Artist Spotlight: British Sea Power

June 5, 2008

Artist Spotlight: British Sea Power

British Sea Power thumbFor the second of our interviews with acts playing at this year’s Festival, we spoke to Noble from nature-loving art-popsters (and Glasto veterans) British Sea Power.

Hello Noble. Where are British Sea Power playing at this year’s Festival?

We’re playing on the John Peel Stage on the Saturday and then in the Left Field tent on Sunday night. We’ve got an acoustic show too, in the Guardian tent.

How many times have the band played Glastonbury before?

Three times, I think. The first time we played the New Bands stage, then it was the Other Stage and then the Left Field. We didn’t get paid for the Left Field one – nobody does – but we said yeah just so that we could get to go to Glastonbury.

Are you staying for the whole weekend this year?

Yep. We’ll probably be camping behind the John Peel stage. You do like a good toilet in your old age.

Have you been to the Festival as a punter?

Yeah, I went for two or three years running when I was about 16, in the early to mid 90s. I remember Rolf Harris and Bob Dylan were both on the Pyramid one year. And another time it was the reformed Velvet Underground, which was really good, apart from Lou Reed being a bit difficult and trying to ad-lib his way through songs.

British Sea
PowerWhat kind of things would you recommend for a weekend at Glastonbury?

Well, getting absolutely off your face is always one option. But the main thing is to just walk around. If there’s a little pathway and you don’t know where it’s going, follow it and see where you end up. But don’t try walking across hot coals when you’re on acid.

Did you do that?


So, are you a camping aficionado?

Yeah, absolutely.

What are your top Glastonbury camping tips?

Camp on high ground, otherwise if it rains you get mud and piss in your tent.

Is there anywhere in particular you’d recommend to camp?

Just away from the toilets. We always used to go up near the first aid bit, by the big cinema screen. That’s as good as anywhere. We ended up there by chance the first year and then camped there every year afterwards.

Where do you stand on the whole idea of people putting tape around their group of tents?

Well, I suppose they want to feel like they’ve got their own campsite, but they’re in no position to moan if people fall through it, as they inevitably will.

Have you looked at the line-up for this year?

Not really. Although I have heard that Shakin’ Stevens is playing.

He is indeed.

Brilliant. The Welsh Elvis. I’m a fan. Is he on the Pyramid Stage?

Yes, on the Saturday morning.

Oh, that’ll be good. That could be one of the Festival highlights. I hope he plays his Christmas song. I often slip that into DJ sets and it goes down surprisingly well.

Do you tend to spend a lot of time at the Pyramid Stage?

Not really, I usually wander around. But a few years ago when Oasis played, I went to see them. I’ve never been a big fan, but it was almost like being in a football crowd, with everyone singing. I actually really enjoyed it. But I’d say people should try and get a little bit of everything, not just stay in one place.

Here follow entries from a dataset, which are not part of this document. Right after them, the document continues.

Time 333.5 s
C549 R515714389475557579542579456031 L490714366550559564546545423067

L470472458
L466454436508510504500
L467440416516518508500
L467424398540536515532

British Sea Power with flagsHave you dabbled in the Theatre and Cabaret areas?

Yeah. I never know what I’m going to, but you just kind of walk around and see what you find. Occasionally you’ll come across something really good.

Do any highlights spring to mind?

Well, I had a friend who stumbled upon a tent with a woman doing fanny farts. She was just sat in the middle of a massive tent with a microphone between her legs. Amazing.

How did you get to the Festival when you went as a punter?

Normally I’d just get the coach.

How did you find that?

Yeah, it was fine, although the walk to the site is a bit of a pain if you’ve got loads of beers. So I’d suggest that you buy your beers on site, but bring loads of spirits – decanted into plastic bottles, of course.

Have you ever seen in the sunrise at the Stone Circle?

I have, yeah. It’s brilliant up there, even now with all the mobile phones about. It’s a really good laugh. You walk around all night and that’s usually the last place where things are happening. There’ll just be loads of people sitting around singing and playing bongos.

So, are the band looking forward to the Festival this year?

Yeah. We’d do Glastonbury even if we weren’t getting paid, just because we enjoy it. I’m particularly looking forward to The Left Field show on the Sunday night. That should be really good. I wonder who we’re up against in that slot.

Bands playing at that point include The Verve, Groove Armada, The National, Manu Chao, Joan Baez and My Morning Jacket.

Ooh, I’d like to have seen My Morning Jacket. Maybe next time.

Do you folks approach a festival set differently as a band?

Well it’s about half as long s a normal show, so you do have to think it through. It makes sense to do your most popular singles cos people will sing along and jump about, but you want to do something a bit more artistic too. You have to get the balance.

Do you still encourage people to bring foliage to your shows?

Definitely. And we’re going to be announcing a flag-making competition soon too. Keep an eye on our website for that. So, essentially, it’s either make your own flag or just bring a branch.